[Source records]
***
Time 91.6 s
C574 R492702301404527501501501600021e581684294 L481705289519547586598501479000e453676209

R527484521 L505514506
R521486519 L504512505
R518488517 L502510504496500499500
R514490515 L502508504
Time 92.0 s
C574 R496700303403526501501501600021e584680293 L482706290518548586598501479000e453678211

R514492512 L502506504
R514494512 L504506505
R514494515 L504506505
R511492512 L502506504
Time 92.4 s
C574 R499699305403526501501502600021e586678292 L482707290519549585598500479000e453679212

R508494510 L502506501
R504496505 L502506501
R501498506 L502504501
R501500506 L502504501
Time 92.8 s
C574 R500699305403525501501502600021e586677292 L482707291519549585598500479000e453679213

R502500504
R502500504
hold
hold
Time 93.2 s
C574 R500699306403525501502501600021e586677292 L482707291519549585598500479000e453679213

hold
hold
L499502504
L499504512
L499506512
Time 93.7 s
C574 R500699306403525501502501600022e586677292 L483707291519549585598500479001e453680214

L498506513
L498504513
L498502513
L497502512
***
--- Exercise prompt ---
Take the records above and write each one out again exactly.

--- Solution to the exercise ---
Time 91.6 s
C574 R492702301404527501501501600021e581684294 L481705289519547586598501479000e453676209

R527484521 L505514506
R521486519 L504512505
R518488517 L502510504496500499500
R514490515 L502508504
Time 92.0 s
C574 R496700303403526501501501600021e584680293 L482706290518548586598501479000e453678211

R514492512 L502506504
R514494512 L504506505
R514494515 L504506505
R511492512 L502506504
Time 92.4 s
C574 R499699305403526501501502600021e586678292 L482707290519549585598500479000e453679212

R508494510 L502506501
R504496505 L502506501
R501498506 L502504501
R501500506 L502504501
Time 92.8 s
C574 R500699305403525501501502600021e586677292 L482707291519549585598500479000e453679213

R502500504
R502500504
hold
hold
Time 93.2 s
C574 R500699306403525501502501600021e586677292 L482707291519549585598500479000e453679213

hold
hold
L499502504
L499504512
L499506512
Time 93.7 s
C574 R500699306403525501502501600022e586677292 L483707291519549585598500479001e453680214

L498506513
L498504513
L498502513
L497502512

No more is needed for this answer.